A proper gamified classroom is one that turns learning into a team effort. Young says that “School by design is very competitive, but we want to make it a more inclusive and collaborative experience.”
In a gamified classrooms, assignments become “quests” with different missions required to allow the student to meet benchmarks. Michele Haiken, a middle school English teacher and author of Gamify Literacy: Boost Comprehension, Collaboration and Learning gives students points for assignments completed that they can then cash in for special classroom priviledges or prizes.
Her students have avatars, work in teams and have the chance to “level up” by advancing to increasingly complicated missions, earning badges and posting their progress. “What I love about gamification in the classroom is that it creates a growth mindset,” Haiken says. “When they’re playing a video game, and their character doesn’t make it to the next level, kids don’t quit and say, ‘I’m done with it.’ They go back and try to figure out what they can do differently to get to the next level.”

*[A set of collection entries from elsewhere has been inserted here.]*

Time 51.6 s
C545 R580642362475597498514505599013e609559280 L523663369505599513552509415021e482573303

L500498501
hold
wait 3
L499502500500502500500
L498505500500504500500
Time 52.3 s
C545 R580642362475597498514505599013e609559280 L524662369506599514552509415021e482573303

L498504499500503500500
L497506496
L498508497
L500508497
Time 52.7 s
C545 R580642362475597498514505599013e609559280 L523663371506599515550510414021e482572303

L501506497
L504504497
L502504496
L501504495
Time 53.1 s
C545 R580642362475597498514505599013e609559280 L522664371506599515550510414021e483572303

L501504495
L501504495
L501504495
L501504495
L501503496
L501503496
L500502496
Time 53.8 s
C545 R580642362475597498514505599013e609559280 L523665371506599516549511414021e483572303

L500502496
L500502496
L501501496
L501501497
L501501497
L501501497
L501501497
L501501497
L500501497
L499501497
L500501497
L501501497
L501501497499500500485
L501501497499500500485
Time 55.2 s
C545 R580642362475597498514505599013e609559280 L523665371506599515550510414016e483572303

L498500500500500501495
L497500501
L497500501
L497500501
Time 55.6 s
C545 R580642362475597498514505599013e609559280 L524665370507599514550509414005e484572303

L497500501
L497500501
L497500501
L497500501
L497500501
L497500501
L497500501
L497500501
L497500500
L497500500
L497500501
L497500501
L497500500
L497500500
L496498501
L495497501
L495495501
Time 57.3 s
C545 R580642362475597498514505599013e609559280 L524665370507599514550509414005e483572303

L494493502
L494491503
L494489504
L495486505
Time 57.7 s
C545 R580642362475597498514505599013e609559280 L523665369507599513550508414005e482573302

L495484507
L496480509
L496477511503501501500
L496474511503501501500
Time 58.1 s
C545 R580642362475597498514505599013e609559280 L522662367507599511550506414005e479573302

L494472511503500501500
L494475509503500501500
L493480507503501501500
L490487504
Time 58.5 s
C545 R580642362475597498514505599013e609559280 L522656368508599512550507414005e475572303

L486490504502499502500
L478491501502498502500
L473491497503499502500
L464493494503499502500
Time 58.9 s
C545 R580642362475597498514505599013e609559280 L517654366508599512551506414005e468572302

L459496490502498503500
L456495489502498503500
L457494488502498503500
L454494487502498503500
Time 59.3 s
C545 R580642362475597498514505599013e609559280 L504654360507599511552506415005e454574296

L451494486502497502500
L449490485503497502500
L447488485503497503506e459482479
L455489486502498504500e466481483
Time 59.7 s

In the end it all comes down to the experience. Gamification creates a learner-driven environment that supports different learning styles and behaviors. Gamified classrooms have been shown to increase student participation and advancement and lead to a decrease in behavioral problems.
Young says, “Whether it’s online or offline, the experience of school is core to student outcomes. If we can design that experience to be empowering and meaningful for kids, it will motivate them to do the things they need to do to be good learners. And that will lead to better academic outcomes.”